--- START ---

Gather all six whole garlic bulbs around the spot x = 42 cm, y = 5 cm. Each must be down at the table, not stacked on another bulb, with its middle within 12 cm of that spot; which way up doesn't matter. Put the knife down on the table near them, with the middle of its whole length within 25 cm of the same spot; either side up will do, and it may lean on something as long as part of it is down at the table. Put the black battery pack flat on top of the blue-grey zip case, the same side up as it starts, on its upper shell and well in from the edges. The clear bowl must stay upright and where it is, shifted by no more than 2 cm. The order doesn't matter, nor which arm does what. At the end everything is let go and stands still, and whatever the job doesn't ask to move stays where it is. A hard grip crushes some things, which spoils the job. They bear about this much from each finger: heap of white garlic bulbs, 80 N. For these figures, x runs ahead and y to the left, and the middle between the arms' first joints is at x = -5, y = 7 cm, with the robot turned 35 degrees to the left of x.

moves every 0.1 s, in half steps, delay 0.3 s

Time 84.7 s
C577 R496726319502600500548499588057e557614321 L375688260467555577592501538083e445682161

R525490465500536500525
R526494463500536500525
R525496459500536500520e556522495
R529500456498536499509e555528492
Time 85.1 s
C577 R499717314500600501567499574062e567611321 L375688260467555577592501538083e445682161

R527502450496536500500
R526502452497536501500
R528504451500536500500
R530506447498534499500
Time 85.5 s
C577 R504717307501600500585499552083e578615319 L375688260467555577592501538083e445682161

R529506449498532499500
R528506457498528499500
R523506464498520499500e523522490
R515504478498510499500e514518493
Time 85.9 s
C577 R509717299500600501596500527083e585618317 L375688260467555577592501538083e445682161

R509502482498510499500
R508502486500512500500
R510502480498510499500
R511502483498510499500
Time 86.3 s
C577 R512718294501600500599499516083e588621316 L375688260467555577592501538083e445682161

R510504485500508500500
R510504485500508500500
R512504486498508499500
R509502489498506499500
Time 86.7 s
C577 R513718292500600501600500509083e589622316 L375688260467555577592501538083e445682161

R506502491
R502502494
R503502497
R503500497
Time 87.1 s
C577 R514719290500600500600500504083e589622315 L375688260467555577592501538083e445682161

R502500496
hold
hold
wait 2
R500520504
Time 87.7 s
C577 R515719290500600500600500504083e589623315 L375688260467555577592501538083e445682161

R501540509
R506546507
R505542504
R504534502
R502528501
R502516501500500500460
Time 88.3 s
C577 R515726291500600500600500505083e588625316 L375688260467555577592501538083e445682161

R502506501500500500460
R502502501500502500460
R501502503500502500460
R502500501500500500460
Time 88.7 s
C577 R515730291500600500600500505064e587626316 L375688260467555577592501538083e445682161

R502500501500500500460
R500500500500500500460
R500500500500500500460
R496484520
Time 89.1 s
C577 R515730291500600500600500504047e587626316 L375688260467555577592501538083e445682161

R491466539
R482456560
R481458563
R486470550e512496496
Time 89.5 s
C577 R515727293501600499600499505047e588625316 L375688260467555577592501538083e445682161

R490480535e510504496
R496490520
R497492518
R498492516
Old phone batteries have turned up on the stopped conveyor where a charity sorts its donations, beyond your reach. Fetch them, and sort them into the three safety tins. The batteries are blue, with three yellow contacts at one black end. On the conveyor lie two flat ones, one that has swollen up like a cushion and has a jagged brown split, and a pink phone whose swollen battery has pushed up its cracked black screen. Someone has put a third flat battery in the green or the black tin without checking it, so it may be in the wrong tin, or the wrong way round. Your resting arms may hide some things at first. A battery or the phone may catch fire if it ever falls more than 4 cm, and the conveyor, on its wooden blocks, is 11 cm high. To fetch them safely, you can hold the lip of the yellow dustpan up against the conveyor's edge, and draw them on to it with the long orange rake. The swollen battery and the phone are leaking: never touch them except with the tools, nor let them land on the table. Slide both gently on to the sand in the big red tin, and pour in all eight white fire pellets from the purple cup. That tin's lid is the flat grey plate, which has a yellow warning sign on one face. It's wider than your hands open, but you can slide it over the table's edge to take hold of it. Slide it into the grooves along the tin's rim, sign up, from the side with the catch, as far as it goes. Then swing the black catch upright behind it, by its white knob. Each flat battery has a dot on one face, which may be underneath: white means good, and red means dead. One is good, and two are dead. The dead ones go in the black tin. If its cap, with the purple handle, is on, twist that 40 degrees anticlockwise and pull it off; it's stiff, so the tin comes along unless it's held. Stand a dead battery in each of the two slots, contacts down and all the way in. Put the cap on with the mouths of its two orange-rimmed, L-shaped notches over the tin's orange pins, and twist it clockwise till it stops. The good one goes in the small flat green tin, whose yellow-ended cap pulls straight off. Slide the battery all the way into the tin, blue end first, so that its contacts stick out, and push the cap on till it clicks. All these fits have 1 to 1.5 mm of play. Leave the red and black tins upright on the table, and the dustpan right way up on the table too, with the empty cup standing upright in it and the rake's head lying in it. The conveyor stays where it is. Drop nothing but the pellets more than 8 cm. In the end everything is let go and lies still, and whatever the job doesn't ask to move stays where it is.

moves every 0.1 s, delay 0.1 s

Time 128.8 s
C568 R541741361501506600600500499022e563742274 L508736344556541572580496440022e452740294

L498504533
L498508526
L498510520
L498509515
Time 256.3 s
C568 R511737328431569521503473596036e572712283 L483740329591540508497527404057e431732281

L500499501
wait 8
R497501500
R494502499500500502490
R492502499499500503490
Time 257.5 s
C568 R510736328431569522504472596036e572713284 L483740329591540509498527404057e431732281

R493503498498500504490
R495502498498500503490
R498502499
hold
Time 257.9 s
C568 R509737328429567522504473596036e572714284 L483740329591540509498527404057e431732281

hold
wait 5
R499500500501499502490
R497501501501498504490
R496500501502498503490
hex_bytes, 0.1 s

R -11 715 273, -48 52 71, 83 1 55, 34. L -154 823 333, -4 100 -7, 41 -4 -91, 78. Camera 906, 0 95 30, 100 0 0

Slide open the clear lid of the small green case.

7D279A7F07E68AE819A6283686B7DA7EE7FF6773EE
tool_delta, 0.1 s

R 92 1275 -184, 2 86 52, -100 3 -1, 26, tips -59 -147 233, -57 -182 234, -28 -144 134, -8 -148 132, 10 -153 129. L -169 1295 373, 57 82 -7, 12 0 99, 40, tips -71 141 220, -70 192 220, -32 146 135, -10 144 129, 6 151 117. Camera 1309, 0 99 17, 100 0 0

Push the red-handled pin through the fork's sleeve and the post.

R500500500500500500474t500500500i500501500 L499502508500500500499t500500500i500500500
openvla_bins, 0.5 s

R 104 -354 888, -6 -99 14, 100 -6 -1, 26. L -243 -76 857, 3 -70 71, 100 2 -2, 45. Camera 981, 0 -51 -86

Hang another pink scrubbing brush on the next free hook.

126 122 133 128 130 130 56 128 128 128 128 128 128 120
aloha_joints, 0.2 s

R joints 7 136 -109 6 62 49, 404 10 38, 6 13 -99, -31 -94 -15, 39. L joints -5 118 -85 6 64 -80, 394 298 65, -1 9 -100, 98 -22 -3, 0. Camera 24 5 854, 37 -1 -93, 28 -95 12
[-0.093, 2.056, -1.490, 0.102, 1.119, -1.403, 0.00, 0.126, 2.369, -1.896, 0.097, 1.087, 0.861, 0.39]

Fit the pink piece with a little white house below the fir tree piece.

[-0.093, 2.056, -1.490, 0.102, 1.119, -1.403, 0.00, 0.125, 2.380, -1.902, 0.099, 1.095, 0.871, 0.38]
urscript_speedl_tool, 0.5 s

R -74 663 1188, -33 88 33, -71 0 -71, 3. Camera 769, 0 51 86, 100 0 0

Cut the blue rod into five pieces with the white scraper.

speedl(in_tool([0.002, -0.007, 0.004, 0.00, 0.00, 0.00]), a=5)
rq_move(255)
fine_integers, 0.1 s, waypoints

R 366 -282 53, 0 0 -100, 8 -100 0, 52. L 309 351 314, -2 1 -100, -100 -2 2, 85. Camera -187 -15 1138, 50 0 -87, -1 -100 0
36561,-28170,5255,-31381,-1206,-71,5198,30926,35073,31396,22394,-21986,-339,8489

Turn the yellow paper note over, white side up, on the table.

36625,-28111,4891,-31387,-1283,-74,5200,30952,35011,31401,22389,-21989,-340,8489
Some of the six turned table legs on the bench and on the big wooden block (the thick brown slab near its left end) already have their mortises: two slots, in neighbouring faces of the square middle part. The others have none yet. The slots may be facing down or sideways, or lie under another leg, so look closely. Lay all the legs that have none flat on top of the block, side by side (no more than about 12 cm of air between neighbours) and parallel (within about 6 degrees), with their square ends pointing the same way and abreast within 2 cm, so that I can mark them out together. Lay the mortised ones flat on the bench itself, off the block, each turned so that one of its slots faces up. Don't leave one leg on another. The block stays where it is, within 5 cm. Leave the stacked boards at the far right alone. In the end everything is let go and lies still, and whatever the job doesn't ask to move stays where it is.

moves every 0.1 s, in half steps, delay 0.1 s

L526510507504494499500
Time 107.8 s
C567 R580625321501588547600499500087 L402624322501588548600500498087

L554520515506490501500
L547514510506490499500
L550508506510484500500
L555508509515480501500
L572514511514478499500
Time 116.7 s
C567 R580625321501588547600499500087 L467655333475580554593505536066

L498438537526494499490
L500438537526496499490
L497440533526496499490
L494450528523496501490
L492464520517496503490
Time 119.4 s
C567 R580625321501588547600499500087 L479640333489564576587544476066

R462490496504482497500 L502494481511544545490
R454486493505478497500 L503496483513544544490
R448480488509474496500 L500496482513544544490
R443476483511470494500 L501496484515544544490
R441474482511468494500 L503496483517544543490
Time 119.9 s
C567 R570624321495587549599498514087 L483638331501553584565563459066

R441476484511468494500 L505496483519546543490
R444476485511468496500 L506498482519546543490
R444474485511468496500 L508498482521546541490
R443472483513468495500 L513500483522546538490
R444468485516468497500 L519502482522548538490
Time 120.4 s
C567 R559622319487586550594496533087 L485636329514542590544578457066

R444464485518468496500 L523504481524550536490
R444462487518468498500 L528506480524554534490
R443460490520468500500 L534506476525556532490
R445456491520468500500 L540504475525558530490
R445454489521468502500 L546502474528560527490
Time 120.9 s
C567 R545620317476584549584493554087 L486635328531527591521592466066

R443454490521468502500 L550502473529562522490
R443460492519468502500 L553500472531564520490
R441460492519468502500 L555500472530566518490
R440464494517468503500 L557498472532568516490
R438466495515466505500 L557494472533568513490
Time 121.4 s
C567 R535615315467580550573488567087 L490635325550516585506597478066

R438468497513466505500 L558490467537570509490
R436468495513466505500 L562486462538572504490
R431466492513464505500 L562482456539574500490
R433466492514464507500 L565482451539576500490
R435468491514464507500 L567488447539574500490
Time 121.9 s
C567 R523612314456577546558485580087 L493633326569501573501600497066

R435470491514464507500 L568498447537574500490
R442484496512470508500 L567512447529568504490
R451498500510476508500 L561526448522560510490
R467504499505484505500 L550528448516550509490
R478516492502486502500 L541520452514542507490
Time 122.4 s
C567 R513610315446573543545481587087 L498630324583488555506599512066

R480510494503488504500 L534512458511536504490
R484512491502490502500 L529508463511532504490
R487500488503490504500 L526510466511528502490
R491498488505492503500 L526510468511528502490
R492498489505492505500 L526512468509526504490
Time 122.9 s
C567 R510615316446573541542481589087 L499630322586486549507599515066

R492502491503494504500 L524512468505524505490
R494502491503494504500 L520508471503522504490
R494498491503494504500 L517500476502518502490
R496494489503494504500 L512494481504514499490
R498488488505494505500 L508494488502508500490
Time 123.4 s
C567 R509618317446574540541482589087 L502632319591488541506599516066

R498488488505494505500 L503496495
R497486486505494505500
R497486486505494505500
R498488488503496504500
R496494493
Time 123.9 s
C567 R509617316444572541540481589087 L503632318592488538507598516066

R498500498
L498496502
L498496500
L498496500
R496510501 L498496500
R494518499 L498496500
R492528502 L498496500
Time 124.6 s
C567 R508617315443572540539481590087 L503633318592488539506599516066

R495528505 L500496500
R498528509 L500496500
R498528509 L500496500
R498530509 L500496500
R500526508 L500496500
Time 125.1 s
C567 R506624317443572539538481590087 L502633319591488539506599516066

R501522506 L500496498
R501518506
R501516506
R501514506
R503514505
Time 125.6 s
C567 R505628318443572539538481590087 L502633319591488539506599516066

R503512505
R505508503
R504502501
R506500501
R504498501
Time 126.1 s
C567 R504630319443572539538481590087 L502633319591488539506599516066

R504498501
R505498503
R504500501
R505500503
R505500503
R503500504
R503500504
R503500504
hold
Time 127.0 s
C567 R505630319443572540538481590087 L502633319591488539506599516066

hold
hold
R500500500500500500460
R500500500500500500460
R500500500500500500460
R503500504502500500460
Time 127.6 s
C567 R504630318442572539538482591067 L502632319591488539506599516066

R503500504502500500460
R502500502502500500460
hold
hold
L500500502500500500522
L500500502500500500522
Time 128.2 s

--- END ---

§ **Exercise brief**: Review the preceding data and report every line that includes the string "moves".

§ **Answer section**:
moves every 0.1 s, in half steps, delay 0.3 s
moves every 0.1 s, delay 0.1 s
moves every 0.1 s, in half steps, delay 0.1 s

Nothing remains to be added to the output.